Zhang Lu, Feng Xi Kang, Ng Yen Kaow, Li Shuai Cheng
Department of Computer Science, City University of Hong Kong, Kowloon, Hong Kong.
Faculty of Information and Communication Technology, University Tunku Abdul Rahman, Kampar, Perak, Malaysia.
BMC Genomics. 2016 Aug 18;17 Suppl 4(Suppl 4):430. doi: 10.1186/s12864-016-2791-2.
Accurately identifying gene regulatory network is an important task in understanding in vivo biological activities. The inference of such networks is often accomplished through the use of gene expression data. Many methods have been developed to evaluate gene expression dependencies between transcription factor and its target genes, and some methods also eliminate transitive interactions. The regulatory (or edge) direction is undetermined if the target gene is also a transcription factor. Some methods predict the regulatory directions in the gene regulatory networks by locating the eQTL single nucleotide polymorphism, or by observing the gene expression changes when knocking out/down the candidate transcript factors; regrettably, these additional data are usually unavailable, especially for the samples deriving from human tissues.
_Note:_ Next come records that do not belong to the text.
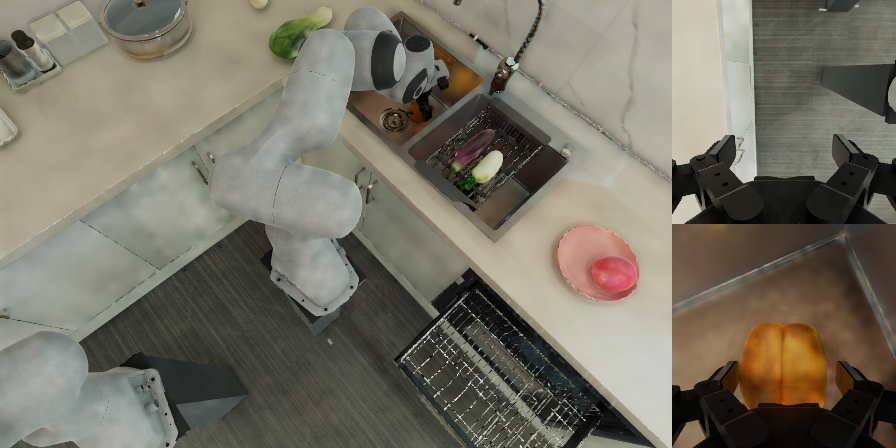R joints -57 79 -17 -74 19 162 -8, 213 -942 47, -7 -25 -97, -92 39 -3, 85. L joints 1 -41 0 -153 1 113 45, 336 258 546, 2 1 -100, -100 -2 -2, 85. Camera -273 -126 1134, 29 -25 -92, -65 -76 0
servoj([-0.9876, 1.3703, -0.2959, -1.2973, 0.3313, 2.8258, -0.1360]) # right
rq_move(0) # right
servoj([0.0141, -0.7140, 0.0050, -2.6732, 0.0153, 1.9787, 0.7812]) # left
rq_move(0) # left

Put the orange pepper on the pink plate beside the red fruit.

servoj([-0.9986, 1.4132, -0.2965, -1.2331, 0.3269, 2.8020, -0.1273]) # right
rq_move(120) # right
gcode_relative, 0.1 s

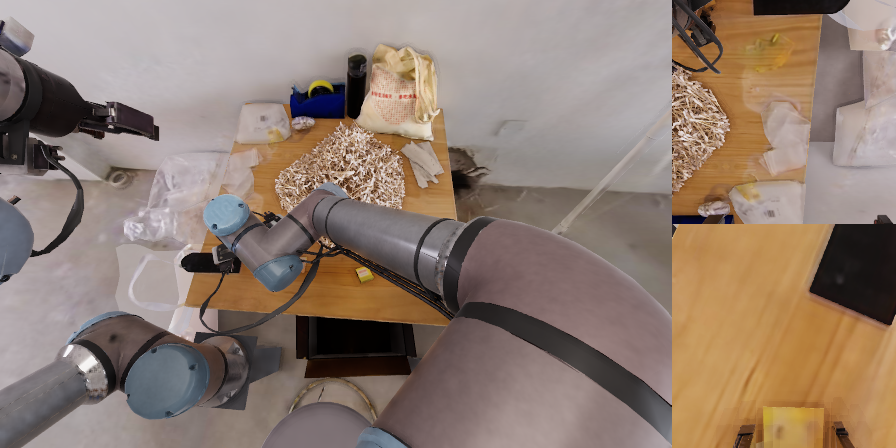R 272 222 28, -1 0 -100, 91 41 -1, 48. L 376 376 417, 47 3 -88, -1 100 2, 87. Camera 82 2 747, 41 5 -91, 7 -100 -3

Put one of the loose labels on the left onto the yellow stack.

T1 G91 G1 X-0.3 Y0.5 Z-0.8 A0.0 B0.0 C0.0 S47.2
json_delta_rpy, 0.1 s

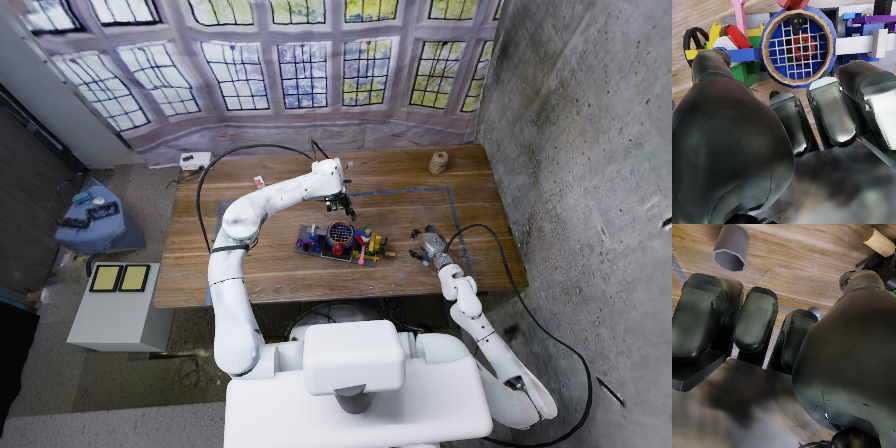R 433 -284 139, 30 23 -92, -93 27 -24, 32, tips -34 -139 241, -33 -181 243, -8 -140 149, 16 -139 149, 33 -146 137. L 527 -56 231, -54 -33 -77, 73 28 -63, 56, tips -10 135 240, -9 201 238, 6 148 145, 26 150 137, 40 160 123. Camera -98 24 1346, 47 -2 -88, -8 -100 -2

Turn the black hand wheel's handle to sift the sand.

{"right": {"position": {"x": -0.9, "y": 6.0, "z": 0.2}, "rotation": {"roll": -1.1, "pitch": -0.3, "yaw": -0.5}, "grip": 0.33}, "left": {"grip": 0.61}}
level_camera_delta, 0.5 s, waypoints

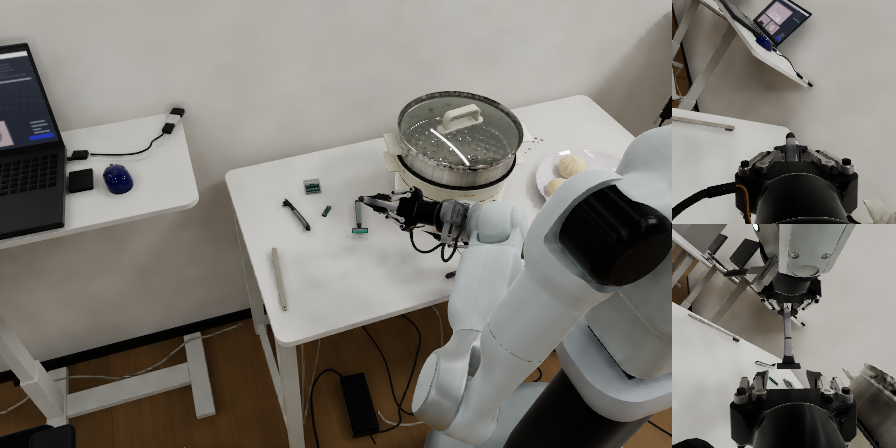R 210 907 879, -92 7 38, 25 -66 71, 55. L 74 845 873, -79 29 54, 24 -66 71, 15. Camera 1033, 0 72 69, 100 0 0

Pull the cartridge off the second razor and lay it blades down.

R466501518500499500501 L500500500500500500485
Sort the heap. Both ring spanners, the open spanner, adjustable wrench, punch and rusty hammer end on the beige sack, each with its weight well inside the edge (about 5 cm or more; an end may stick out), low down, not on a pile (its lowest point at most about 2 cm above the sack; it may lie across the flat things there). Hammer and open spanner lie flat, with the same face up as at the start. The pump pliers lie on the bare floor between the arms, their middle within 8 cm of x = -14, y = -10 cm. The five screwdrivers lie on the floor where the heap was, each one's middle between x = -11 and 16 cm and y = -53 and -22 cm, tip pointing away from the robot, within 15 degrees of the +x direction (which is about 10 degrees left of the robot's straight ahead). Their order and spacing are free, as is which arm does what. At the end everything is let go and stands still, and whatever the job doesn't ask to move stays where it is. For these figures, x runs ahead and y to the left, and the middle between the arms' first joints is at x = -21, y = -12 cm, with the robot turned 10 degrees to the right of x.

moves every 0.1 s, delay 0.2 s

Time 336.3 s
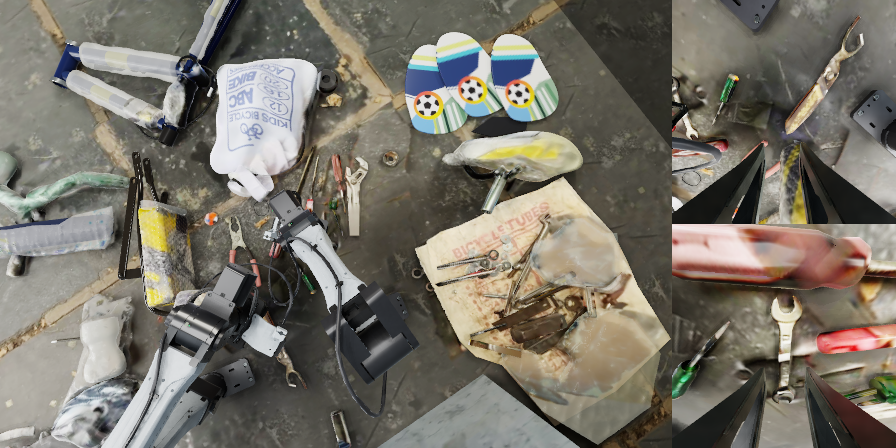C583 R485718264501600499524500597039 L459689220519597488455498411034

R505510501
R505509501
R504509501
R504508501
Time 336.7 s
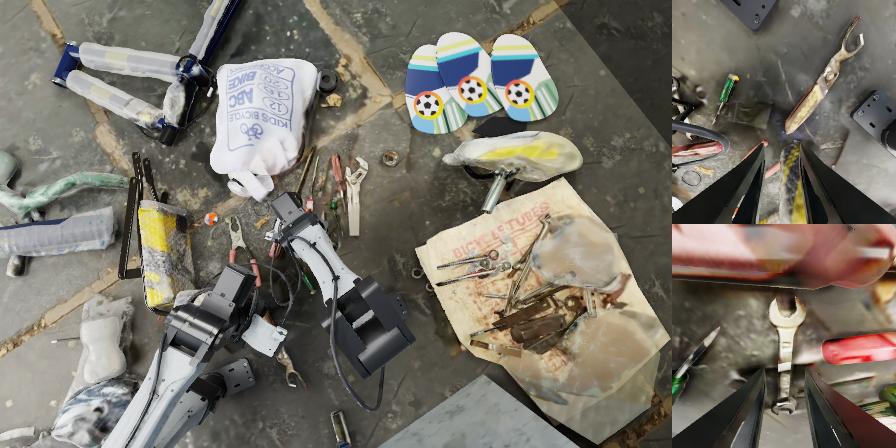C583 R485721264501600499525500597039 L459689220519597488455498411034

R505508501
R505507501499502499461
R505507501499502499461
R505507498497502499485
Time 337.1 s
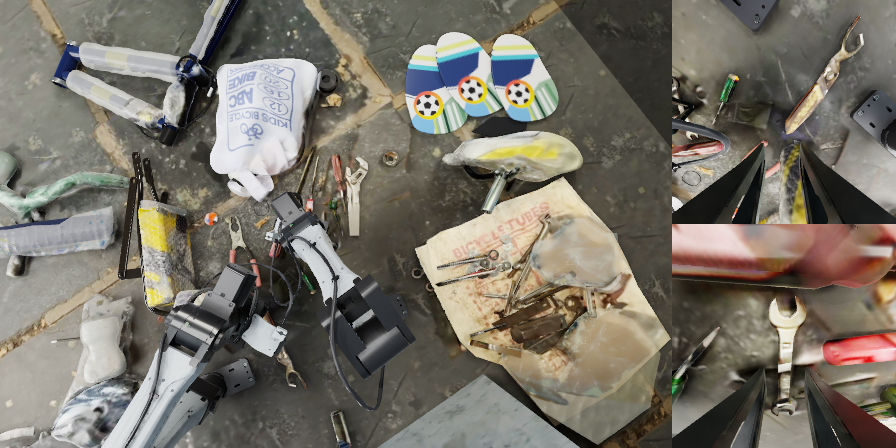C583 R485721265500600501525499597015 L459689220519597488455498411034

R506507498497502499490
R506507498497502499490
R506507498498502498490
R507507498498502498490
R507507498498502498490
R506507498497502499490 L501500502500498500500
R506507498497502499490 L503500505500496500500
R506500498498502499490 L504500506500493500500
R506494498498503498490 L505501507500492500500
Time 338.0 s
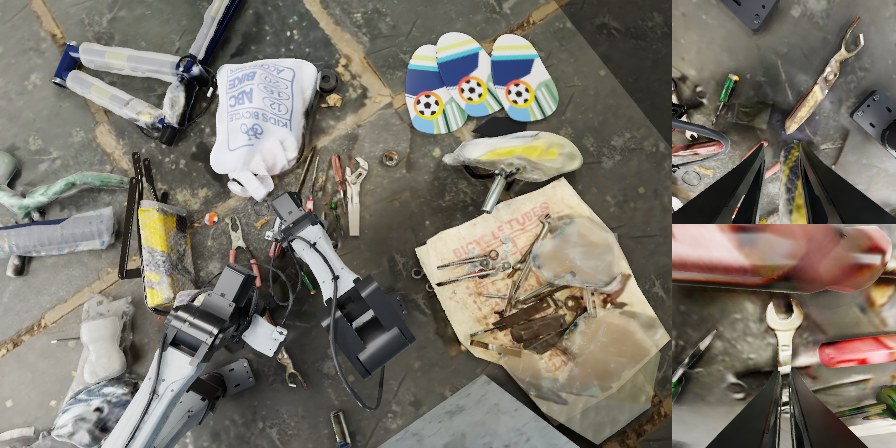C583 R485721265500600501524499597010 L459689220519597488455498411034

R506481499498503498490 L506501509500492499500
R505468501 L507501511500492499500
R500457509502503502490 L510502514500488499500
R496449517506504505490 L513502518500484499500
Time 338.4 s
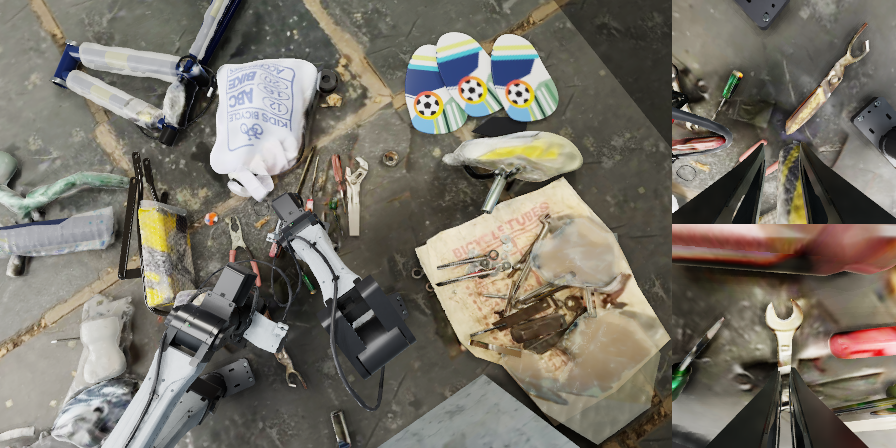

In this study, we propose the Context Based Dependency Network (CBDN), a method that is able to infer gene regulatory networks with the regulatory directions from gene expression data only. To determine the regulatory direction, CBDN computes the influence of source to target by evaluating the magnitude changes of expression dependencies between the target gene and the others with conditioning on the source gene. CBDN extends the data processing inequality by involving the dependency direction to distinguish between direct and transitive relationship between genes. We also define two types of important regulators which can influence a majority of the genes in the network directly or indirectly. CBDN can detect both of these two types of important regulators by averaging the influence functions of candidate regulator to the other genes. In our experiments with simulated and real data, even with the regulatory direction taken into account, CBDN outperforms the state-of-the-art approaches for inferring gene regulatory network. CBDN identifies the important regulators in the predicted network: 1. TYROBP influences a batch of genes that are related to Alzheimer's disease; 2. ZNF329 and RB1 significantly regulate those 'mesenchymal' gene expression signature genes for brain tumors.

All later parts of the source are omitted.